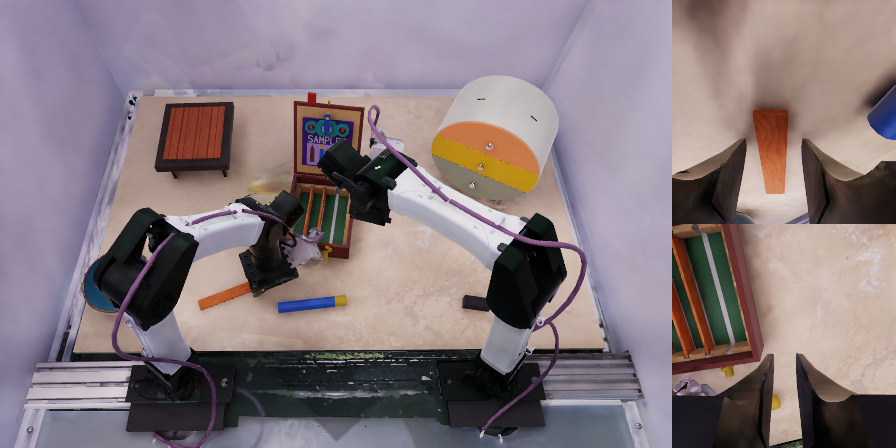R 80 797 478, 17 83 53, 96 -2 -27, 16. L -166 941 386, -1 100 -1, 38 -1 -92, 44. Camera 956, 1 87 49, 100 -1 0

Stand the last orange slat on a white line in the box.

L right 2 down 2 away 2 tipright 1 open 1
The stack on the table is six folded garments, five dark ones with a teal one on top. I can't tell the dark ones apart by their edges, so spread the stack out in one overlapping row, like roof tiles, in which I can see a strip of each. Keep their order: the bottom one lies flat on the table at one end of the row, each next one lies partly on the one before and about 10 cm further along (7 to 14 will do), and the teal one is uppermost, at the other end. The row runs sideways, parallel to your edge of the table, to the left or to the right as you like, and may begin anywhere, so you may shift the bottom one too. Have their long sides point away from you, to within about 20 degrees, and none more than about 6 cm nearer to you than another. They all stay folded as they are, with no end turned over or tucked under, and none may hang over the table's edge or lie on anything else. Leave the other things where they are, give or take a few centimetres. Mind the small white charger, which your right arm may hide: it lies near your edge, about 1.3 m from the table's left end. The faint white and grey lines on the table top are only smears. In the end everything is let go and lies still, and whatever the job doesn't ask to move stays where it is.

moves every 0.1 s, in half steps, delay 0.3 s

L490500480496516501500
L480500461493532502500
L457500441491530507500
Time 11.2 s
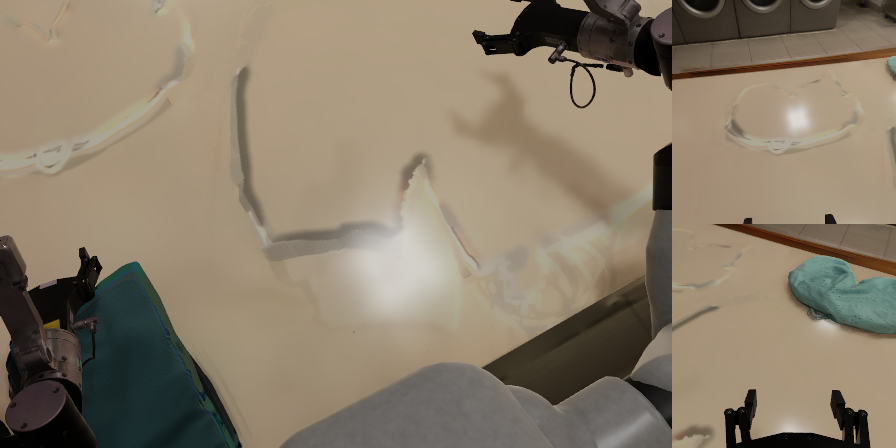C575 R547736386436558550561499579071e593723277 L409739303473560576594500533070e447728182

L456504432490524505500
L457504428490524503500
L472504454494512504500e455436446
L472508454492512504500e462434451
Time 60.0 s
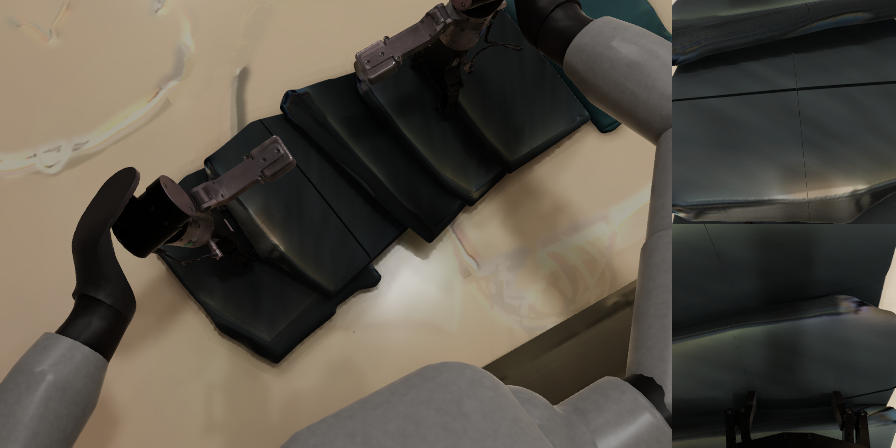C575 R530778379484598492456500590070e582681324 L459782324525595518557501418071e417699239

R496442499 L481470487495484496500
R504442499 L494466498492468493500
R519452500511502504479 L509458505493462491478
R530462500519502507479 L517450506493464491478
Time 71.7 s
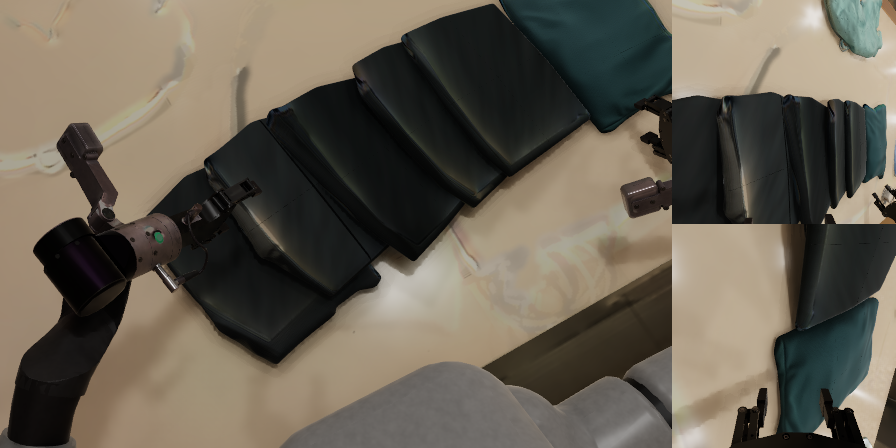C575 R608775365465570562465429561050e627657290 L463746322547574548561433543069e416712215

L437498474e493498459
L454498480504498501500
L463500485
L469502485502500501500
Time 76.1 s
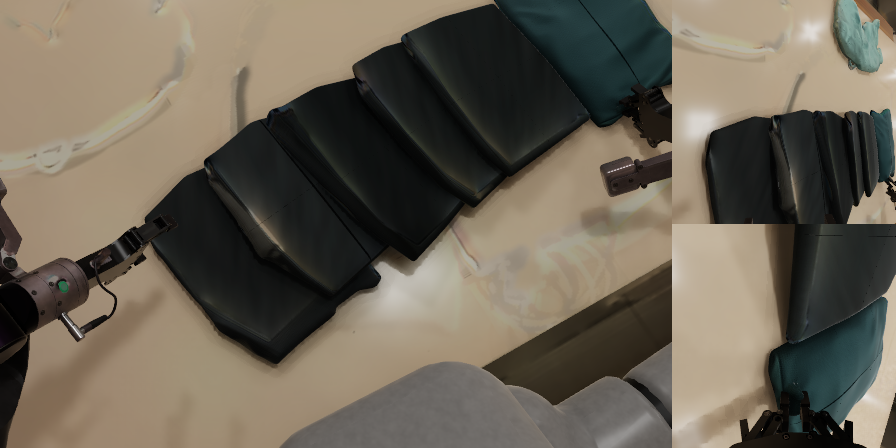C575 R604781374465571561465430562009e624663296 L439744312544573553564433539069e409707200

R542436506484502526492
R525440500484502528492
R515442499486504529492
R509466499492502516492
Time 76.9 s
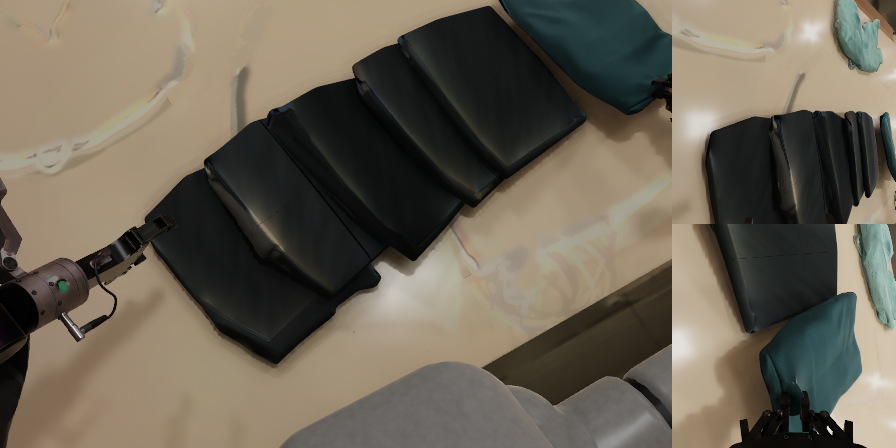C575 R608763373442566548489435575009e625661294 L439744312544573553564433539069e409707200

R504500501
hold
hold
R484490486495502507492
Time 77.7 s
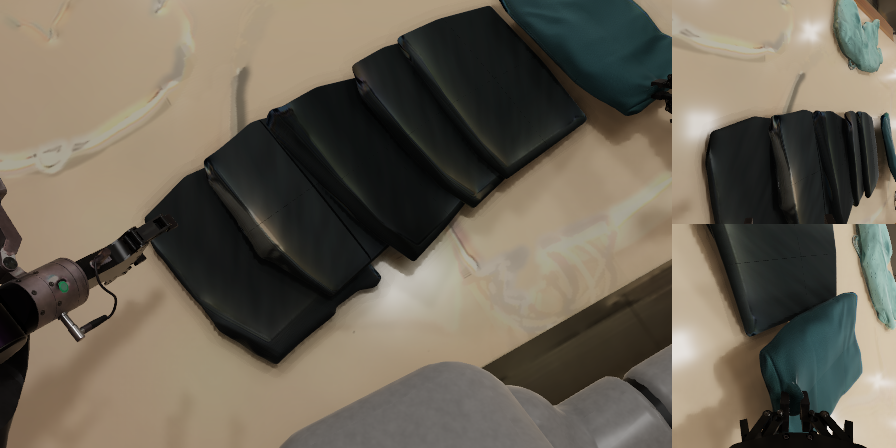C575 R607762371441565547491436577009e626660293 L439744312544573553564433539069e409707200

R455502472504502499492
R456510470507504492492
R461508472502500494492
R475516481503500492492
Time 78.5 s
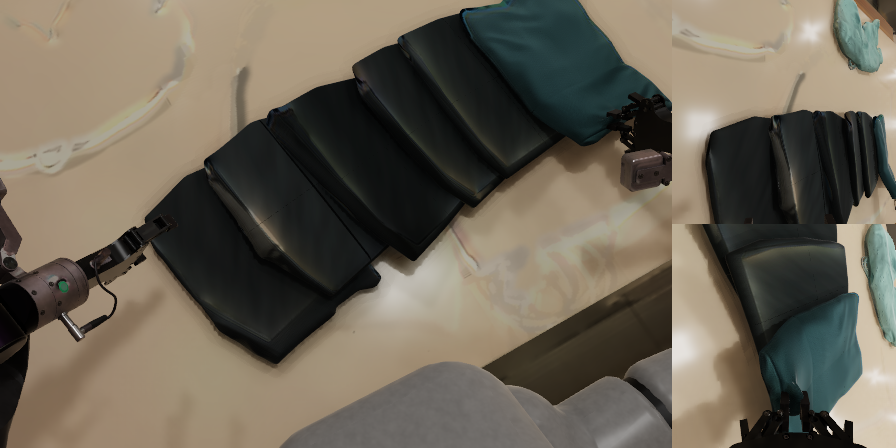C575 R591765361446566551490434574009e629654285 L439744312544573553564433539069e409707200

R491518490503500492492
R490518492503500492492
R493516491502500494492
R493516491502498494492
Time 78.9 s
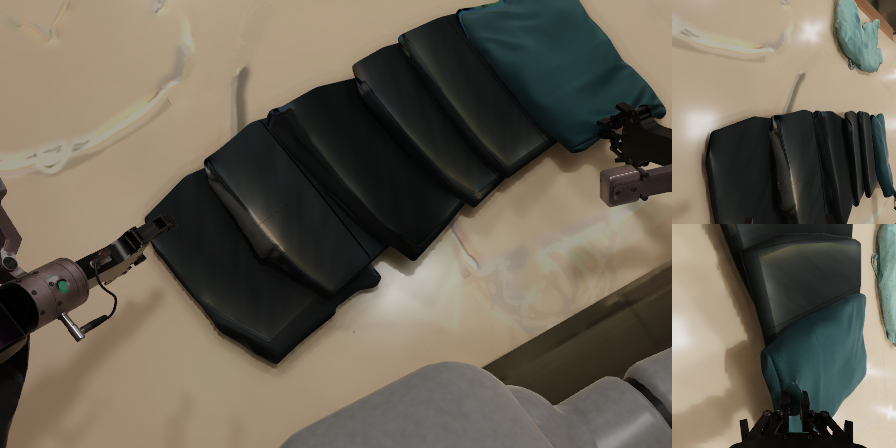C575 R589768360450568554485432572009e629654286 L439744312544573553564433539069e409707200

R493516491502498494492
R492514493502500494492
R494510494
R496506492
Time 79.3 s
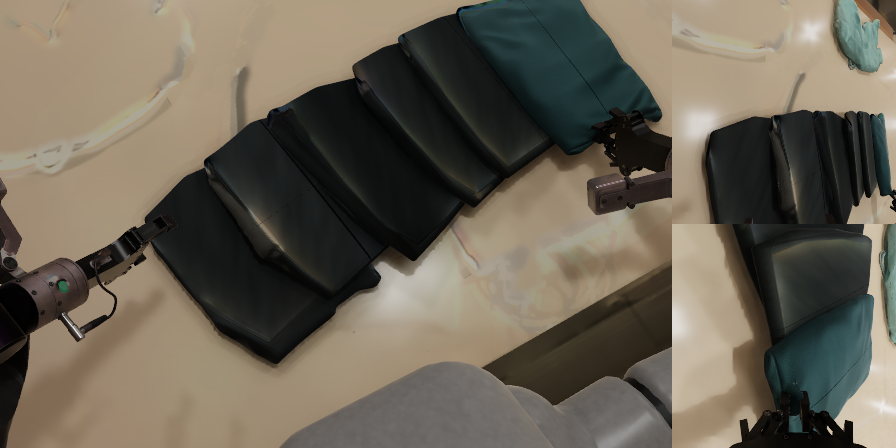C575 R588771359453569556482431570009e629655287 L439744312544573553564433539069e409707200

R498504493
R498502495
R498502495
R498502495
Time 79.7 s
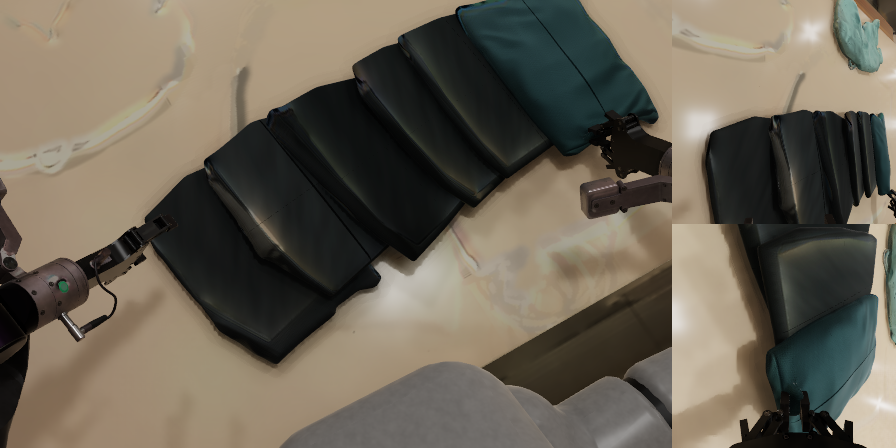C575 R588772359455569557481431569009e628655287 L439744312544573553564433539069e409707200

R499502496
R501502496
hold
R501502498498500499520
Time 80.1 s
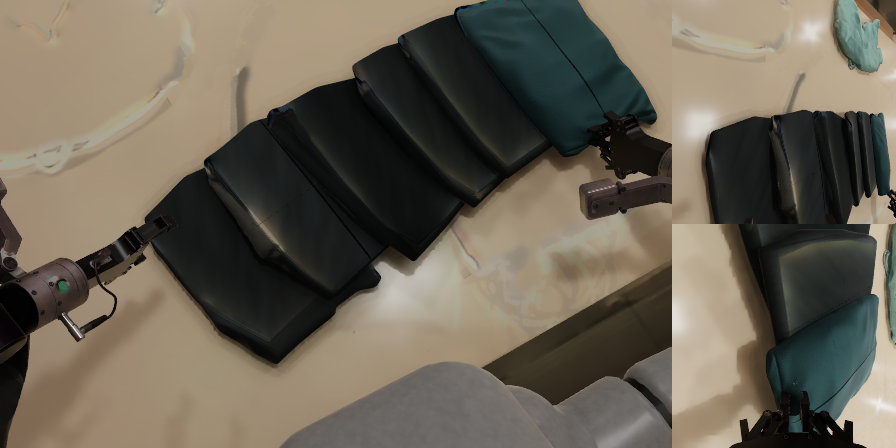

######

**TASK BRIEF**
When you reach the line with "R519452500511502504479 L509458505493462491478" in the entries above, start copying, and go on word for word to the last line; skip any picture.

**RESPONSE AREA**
R519452500511502504479 L509458505493462491478
R530462500519502507479 L517450506493464491478
Time 71.7 s
C575 R608775365465570562465429561050e627657290 L463746322547574548561433543069e416712215

L437498474e493498459
L454498480504498501500
L463500485
L469502485502500501500
Time 76.1 s
C575 R604781374465571561465430562009e624663296 L439744312544573553564433539069e409707200

R542436506484502526492
R525440500484502528492
R515442499486504529492
R509466499492502516492
Time 76.9 s
C575 R608763373442566548489435575009e625661294 L439744312544573553564433539069e409707200

R504500501
hold
hold
R484490486495502507492
Time 77.7 s
C575 R607762371441565547491436577009e626660293 L439744312544573553564433539069e409707200

R455502472504502499492
R456510470507504492492
R461508472502500494492
R475516481503500492492
Time 78.5 s
C575 R591765361446566551490434574009e629654285 L439744312544573553564433539069e409707200

R491518490503500492492
R490518492503500492492
R493516491502500494492
R493516491502498494492
Time 78.9 s
C575 R589768360450568554485432572009e629654286 L439744312544573553564433539069e409707200

R493516491502498494492
R492514493502500494492
R494510494
R496506492
Time 79.3 s
C575 R588771359453569556482431570009e629655287 L439744312544573553564433539069e409707200

R498504493
R498502495
R498502495
R498502495
Time 79.7 s
C575 R588772359455569557481431569009e628655287 L439744312544573553564433539069e409707200

R499502496
R501502496
hold
R501502498498500499520
Time 80.1 s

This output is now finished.